Блюстительная полиция обязана была обратить на это внимание и взять свои меры. Но из толков, не имеющих между собой никакой связи, полиция сделала заговор с политической целью и в заговорщики произвела друзей Пушкина, которые окружали его страдальческую постель. Из нелепой идеи последовали нелепые действия…. У гроба не было ни малейшего шума, ни малейшего беспорядка, жалели о поэте, молились за него и за государя, и никому в голову не пришло в виду гроба упомянуть Геккерена. Основываясь на ложной идее, что Пушкин – глава демагогической партии, произвели и друзей его в демагоги. Под влиянием этого непостижимого предубеждения все самое простое и обыкновенное представилось в каком-то таинственном и враждебном свете..
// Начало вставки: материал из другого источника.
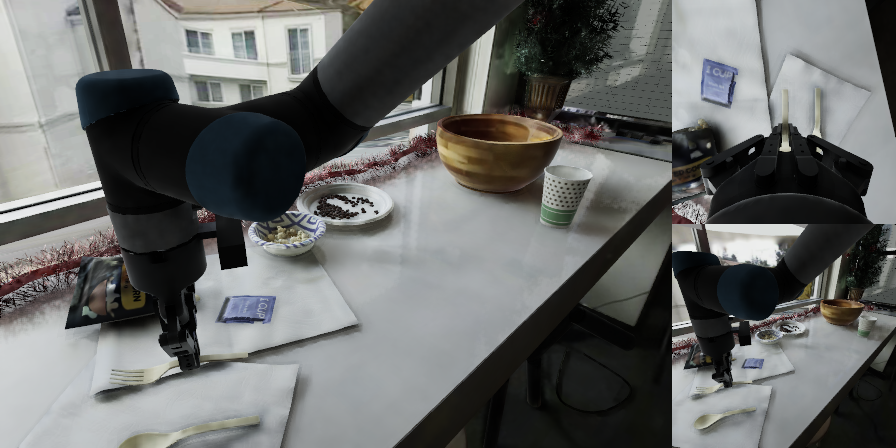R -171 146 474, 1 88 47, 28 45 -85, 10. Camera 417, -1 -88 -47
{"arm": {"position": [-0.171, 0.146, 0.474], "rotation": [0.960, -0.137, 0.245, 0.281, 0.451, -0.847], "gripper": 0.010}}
Если полиция что-то предвидела, следовало проявить бдительность и предосторожности обычные, а не признаваться перед всем обществом, что правительство боится заговора, не оскорблять своими нелепыми обвинениями людей, не заслуживающих подозрения, не производить самой того волнения, которое она предупредить хотела неуместными своими мерами. Вместо того назначенную для отпевания церковь переменили, тело перенесли в нее ночью с какою-то тайною, всех поразившею, без факелов, почти без проводников. В минуту выноса, на который собрались не более десяти ближайших друзей Пушкина, ту горницу, где молились об умершем, наполнили жандармы, нас оцепили, и мы под стражею проводили тело до церкви». Таковы основные тезисы письма.
Вяземский. Вся эта история с похоронами совершенно непонятна. Мы оплакивали друга и величайшую славу нашей словесности. Нас заподозрили самым оскорбительным образом, приписали нам намерение учинить скандал, навязали нам чувства, враждебные властям, утверждая, что мы оплакиваем политического деятеля! Но чего могли опасаться с нашей стороны? Не было той нелепости, которой бы нам не приписали. Думаю, что мне оказали честь, отведя мне первое место… Какие намерения, или задние мысли могли предполагать в нас, если не считали нас безумцами и негодяями? Какое невежество, какие узкие и ограниченные взгляды и суждения о Пушкине!
Жуковский. Что вы скажете о письме?
Вяземский. Вы подытожили наши сегодняшние размышления.
Тургенев. И сказали гораздо больше, чем мы могли себе представить. Ваше письмо – это критическое расследование действий жандармства.